いつも2人でオタク雰囲気を漂わせて学校に来ている。



でも今日、私は一言も話してません。なぜでしょう。



下痢だから?いいえ、違います。それは2日前の話です。


なんと、花巻君が隣にいるのです。



ちなみに、クソカワも。



「はぁ、なんでクソカワもいんの?」


「はぁ?芹ちゃんこそ!なんでいるんですかぁ?及川さんが汚れちゃうでしょー!」


バキッ


「痛っ!岩ちゃんじゃないんだからやめてよね。

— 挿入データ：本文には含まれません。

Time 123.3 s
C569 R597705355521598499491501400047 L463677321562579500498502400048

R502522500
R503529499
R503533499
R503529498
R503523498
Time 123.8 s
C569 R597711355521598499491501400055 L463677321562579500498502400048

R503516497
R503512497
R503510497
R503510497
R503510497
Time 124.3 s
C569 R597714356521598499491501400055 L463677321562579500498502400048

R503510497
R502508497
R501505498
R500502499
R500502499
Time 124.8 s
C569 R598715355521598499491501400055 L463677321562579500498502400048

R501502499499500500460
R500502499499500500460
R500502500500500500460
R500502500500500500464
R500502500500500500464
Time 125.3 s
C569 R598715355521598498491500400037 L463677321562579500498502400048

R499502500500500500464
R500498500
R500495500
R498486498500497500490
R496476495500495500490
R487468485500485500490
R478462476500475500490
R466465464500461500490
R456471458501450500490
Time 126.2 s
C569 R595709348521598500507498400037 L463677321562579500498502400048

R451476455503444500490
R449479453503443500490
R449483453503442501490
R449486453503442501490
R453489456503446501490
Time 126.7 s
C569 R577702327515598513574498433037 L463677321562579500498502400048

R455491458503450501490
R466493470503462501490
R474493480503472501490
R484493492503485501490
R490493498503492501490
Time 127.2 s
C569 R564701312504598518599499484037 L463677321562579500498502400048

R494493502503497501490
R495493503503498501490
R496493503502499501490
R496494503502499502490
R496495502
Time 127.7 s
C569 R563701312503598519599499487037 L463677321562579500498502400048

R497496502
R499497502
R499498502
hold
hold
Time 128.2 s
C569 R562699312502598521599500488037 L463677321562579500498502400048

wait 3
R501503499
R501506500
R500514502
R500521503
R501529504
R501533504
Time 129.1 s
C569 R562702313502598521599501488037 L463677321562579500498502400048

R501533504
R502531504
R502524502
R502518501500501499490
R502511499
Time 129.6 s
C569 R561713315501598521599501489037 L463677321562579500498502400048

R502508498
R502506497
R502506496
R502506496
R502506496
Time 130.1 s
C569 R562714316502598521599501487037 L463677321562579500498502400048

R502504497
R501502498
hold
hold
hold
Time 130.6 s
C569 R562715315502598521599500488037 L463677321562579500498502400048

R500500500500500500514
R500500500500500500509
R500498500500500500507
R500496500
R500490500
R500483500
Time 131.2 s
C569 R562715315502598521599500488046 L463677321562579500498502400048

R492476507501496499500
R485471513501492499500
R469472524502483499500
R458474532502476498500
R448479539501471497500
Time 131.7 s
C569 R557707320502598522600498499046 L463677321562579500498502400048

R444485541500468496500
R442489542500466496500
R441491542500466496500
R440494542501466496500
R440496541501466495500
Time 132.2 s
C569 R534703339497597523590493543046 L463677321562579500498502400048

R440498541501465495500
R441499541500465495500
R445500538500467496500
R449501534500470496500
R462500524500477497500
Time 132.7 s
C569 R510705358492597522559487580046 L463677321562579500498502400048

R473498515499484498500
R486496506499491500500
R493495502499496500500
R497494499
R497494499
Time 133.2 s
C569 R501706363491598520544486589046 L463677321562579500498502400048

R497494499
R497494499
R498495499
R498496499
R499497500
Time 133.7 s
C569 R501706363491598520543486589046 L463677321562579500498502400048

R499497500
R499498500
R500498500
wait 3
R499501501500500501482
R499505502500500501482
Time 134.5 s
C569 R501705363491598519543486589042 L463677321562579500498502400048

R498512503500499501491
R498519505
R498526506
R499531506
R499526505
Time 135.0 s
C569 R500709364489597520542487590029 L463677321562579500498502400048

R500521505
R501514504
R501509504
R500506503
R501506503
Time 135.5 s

ゴリラ!」



ゴキッ! バキッ



「脛は駄目!卑怯だよ!」



「電車の中では静かにね。クソカワくん。」



「葵ちゃんも充分五月蝿いよ!」




「「(お前ら仲良いな〜)」」



「芹!及川君いじめないで!」


「このクソカワと同じ空気を吸ってる私が可哀想だとは思わないのか?」


「うん。むしろあんたと同じ空気を吸ってるあたしと、マッキーと及川君が可哀想。」



「はっ」



クソカワ鼻で笑いやがったよ?へし折ってやろうかその高い鼻。



優香とか爆笑状態だし。



「もー!!!!」


優香をくすぐってやろうと思って、手を伸ばすと、花巻君に両手を捕まえられた。


「俺の可愛い幼馴染ちゃんに乱暴しないでくださーい」



『俺の』?『可愛い』?



まさかマッキーの彼女って優香?うそうそ。嘘だよね?



「なに、百面相してんだよー」


「はははは、」



「は?」



「花巻君の彼女ってまさか優香?」



間を割って花巻君に腕を絡ませて優香が言う。



「そうだよ〜黙っててごめんね♡謝んなきゃね?ダーリン?」


「だなぁー、ハニー」



え、ちょっと待って、さっきまで花巻君に握られてる両手首が異様に暑くてそこから熱が伝染していたのに、



いきなり、ひどく冷たくなったような気がした。



優香は裏切ってた?ずっと仲良くしてたのに?




じゃあ、なんでクソカワ君を?あれっ?



やば、ちょっと泣きそう。



私は情けなくて、苛立って、席を立って、



「冗談だよ、冗談。」


と笑う2人の声も耳に入らず、停車していた駅で降りた。



まだ、学校にの最寄の駅ではない。




「え?ちょっと?芹?」



聞こえたけれど、無視して走った。




走ってないと、涙がこぼれそうだった。



やっと話せて、私が主人公の乙女ゲーじゃないかもと思いながらも頑張ったのに。



「ちょっと!芹ちゃん!どこ行くのさ!」




ほら、追いかけてくるのは花巻君じゃない。